OpenEnvoy CEO Sees Fully Automated AP Departments Within 5 Years

The accounts payable (AP) department is about to find itself short-staffed.

As OpenEnvoy CEO Matt Tillman told PYMNTS’ Karen Webster: “There’s not a lot of people moving into the profession, and there are many people who are retiring from that profession.”

Labor costs, too, are on the rise, which indicates that the AP team, tasked with making the payments a company owes its business partners and creditors, is likely to squeeze operating margins.

At the same time, there’s been an “explosion of opportunity” for the automation of remittances and payments, which in turn improves the accuracy and productivity of those workflows.

Increasingly, he said, technology is solving the friction and the fragmentation that has been the hallmark of document digitization and workflow automation, where point solutions were dominant (a company had a credit solution in place, for example, or a tax reporting solution, siloed in each department, respectively).

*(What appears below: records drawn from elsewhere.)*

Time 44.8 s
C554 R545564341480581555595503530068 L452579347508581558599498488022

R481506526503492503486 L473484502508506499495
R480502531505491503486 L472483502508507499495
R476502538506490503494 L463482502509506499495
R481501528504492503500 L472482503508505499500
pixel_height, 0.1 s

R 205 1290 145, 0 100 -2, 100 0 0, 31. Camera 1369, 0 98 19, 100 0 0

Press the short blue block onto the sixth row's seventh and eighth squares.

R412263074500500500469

Moving Beyond Point-to-Point Solutions

Getting the point solutions to connect and talk to one another used to be a massive undertaking, he said. Executives had to mull whether they wanted to tackle that technological challenge in house. The technical heavy lift is made easier through the use of application programming interfaces (APIs), such as those on offer from OpenEnvoy, that bring the AP function a fully automated end-to-end flow.

This means that, sooner rather than later, the AP function will likely be the domain of systems — of software and hardware — absent the human touch. The wheels are in motion here, with the inexorable trend toward automation put in place by the pandemic.

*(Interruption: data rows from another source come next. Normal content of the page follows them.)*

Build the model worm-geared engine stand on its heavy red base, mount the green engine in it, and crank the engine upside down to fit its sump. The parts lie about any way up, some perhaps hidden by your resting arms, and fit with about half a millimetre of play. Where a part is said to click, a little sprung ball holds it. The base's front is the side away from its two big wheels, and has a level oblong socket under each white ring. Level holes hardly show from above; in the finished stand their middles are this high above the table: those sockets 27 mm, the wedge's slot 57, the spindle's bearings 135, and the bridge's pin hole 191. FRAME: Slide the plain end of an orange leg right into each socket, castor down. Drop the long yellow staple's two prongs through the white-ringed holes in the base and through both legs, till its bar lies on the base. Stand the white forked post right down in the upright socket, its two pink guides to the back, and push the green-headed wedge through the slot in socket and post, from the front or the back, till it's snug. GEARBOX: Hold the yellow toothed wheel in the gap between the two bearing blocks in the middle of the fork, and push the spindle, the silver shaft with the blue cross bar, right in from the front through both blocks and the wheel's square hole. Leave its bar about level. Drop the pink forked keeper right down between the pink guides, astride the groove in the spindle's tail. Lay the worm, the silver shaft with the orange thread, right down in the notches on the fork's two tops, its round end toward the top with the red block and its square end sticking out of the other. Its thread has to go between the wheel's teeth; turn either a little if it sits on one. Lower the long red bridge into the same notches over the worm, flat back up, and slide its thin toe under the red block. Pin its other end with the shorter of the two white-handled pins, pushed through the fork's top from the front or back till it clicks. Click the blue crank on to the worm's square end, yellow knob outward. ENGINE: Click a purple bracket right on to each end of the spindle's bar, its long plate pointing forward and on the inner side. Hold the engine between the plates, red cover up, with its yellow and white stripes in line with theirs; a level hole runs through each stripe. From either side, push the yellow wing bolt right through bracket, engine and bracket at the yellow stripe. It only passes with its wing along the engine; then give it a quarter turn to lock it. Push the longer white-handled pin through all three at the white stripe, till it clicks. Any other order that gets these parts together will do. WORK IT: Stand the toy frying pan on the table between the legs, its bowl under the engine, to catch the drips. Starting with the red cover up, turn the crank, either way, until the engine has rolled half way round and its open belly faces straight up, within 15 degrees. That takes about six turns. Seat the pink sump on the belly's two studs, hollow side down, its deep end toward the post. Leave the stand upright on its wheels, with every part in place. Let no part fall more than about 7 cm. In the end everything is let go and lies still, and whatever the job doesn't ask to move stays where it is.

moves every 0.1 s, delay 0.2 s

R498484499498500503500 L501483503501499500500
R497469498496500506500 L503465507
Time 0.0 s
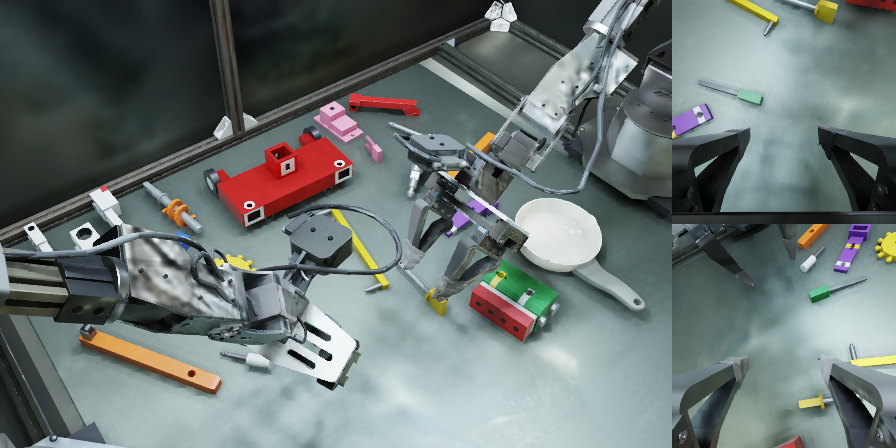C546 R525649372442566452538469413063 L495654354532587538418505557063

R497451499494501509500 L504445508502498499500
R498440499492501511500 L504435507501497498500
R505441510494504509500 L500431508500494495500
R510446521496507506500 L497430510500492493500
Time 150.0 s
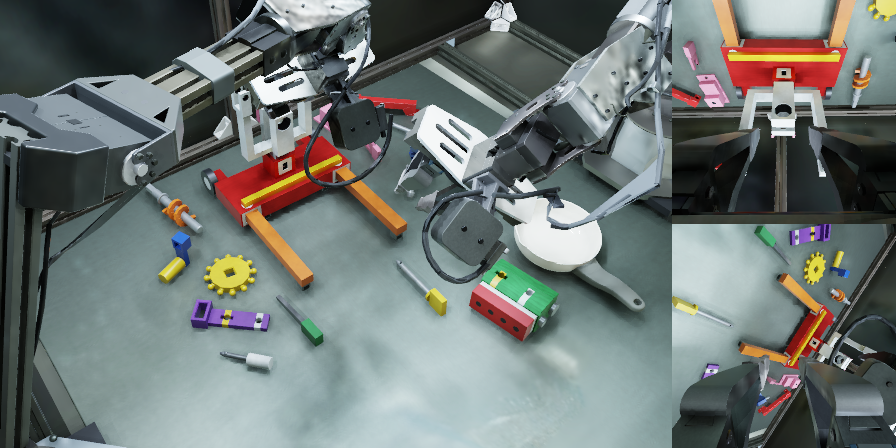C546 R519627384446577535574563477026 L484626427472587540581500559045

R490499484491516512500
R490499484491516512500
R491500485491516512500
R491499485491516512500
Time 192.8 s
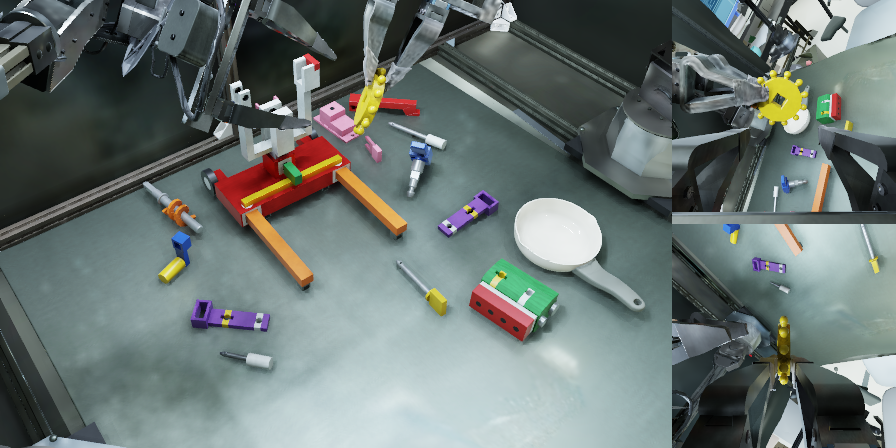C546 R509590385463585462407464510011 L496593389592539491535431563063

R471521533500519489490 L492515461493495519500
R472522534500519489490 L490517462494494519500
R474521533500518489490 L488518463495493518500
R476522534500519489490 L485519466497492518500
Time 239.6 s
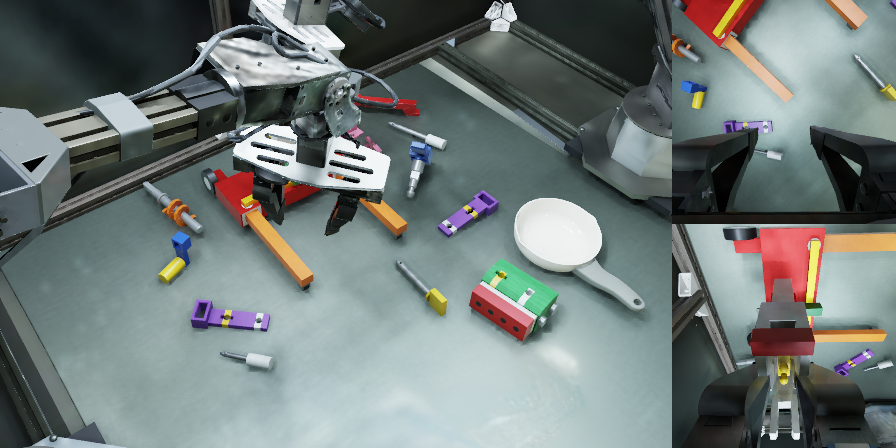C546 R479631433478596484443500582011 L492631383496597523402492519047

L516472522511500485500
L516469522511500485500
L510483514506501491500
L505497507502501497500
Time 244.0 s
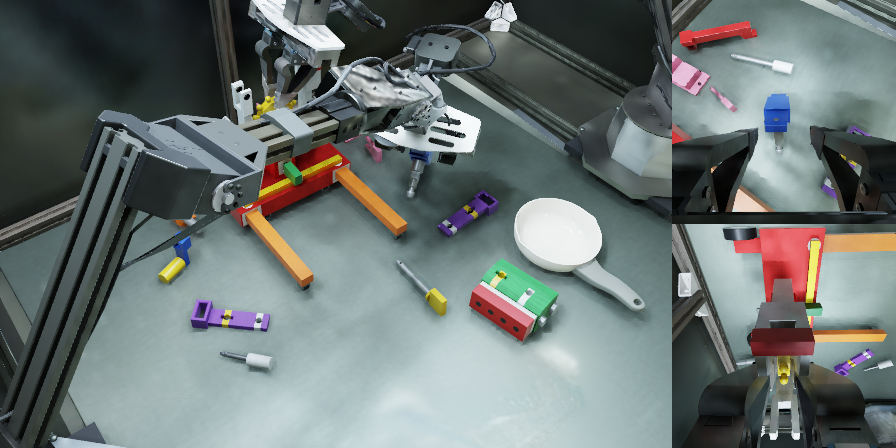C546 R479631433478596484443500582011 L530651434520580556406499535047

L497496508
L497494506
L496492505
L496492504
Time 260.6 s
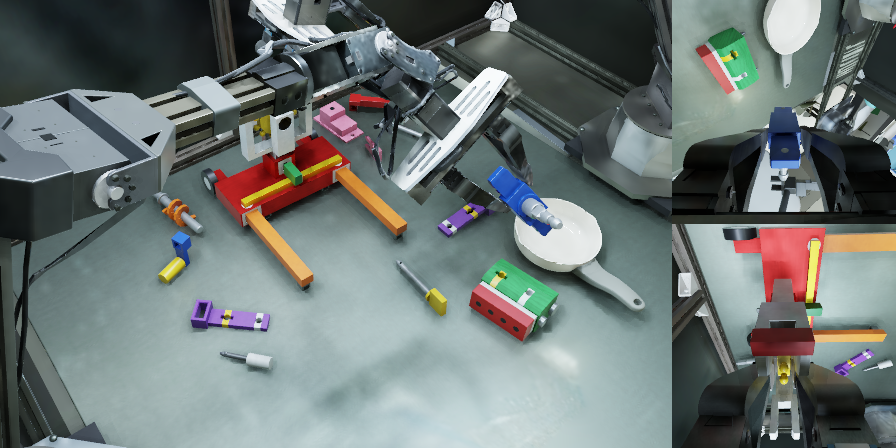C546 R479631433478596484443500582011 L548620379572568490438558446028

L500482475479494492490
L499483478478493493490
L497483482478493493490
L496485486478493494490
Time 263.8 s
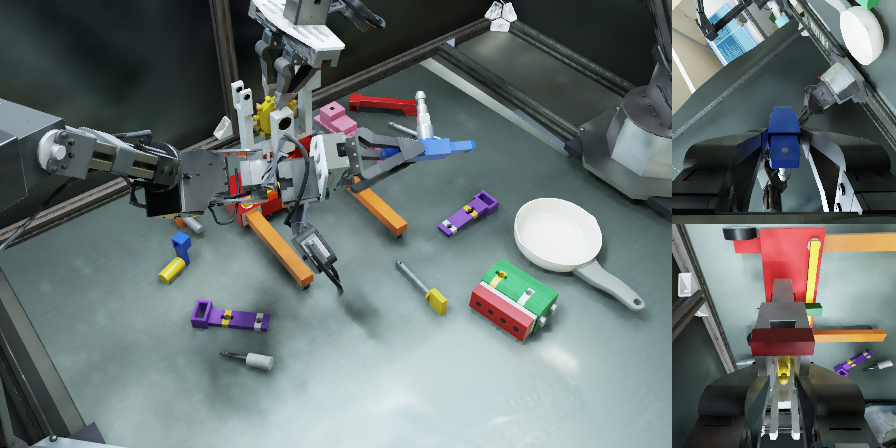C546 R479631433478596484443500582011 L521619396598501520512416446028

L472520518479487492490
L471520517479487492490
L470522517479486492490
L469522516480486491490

COVID-19 forced us all to scatter from the office, work from home, and wonder why we were spending all that time in the office, jousting with NetSuite, QuickBooks and spreadsheets in the first place.

The tedium has been so palpable, he said — only a bit tongue in cheek — that half of all AP departments were hired simply because executives did not want to have to be the ones looking at the AP systems.

The rise of the machines has at least some operational advantages over humans, fallible as we are. Individuals, after all, are not that good at running algorithms in their heads, at remembering website logins or whether invoices have been paid. What they are good at is crafting strategy, new products and innovations that transform industries and drive top-line momentum.

The advantages of tech — acting as the layers of AP “translation” rather than people — coupled with the waning enthusiasm of individuals to perform manual tasks day in and day out will reshape the AP department itself.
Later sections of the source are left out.